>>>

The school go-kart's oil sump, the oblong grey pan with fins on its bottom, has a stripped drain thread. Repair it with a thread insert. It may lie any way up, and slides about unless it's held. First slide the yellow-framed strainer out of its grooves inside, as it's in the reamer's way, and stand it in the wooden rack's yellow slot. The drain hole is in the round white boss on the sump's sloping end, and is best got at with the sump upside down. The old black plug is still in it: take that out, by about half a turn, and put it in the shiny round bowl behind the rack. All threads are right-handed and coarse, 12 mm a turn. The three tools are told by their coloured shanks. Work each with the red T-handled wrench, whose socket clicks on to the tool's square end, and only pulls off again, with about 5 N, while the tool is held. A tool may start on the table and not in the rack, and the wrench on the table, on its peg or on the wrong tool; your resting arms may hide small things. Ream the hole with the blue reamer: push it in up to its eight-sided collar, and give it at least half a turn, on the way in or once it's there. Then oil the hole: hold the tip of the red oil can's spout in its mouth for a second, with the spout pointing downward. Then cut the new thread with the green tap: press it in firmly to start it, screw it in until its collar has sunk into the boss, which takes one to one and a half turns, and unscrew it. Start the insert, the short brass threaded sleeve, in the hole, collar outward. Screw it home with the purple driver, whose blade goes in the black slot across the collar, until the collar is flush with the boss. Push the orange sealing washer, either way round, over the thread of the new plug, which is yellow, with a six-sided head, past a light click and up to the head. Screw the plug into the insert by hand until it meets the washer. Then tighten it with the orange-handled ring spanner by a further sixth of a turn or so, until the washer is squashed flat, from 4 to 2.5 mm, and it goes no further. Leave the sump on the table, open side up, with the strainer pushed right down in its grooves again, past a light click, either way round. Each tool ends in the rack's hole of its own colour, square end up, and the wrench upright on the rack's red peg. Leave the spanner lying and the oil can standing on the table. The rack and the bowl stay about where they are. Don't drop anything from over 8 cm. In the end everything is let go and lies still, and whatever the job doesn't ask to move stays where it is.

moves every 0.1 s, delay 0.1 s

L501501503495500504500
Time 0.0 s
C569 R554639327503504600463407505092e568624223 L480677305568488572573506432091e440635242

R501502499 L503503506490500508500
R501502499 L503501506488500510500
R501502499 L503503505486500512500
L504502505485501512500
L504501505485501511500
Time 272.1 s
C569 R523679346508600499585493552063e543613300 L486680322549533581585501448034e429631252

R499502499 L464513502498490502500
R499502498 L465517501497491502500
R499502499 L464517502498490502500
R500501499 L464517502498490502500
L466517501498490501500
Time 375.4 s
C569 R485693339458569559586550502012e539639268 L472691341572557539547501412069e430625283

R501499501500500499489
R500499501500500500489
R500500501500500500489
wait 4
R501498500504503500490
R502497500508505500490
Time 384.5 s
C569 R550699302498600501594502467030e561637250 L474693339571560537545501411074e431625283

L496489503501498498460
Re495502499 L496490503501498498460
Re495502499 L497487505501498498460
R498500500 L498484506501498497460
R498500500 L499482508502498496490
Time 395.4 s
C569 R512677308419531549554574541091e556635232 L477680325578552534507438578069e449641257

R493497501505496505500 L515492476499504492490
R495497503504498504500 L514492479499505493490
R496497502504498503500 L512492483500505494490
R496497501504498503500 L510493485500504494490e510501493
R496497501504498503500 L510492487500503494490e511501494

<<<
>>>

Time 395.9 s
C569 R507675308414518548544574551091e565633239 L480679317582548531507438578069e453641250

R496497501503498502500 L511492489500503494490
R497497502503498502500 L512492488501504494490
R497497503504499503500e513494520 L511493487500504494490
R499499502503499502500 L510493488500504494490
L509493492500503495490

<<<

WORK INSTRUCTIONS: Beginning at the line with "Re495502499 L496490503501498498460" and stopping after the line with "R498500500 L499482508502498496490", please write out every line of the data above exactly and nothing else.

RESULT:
Re495502499 L496490503501498498460
Re495502499 L497487505501498498460
R498500500 L498484506501498497460
R498500500 L499482508502498496490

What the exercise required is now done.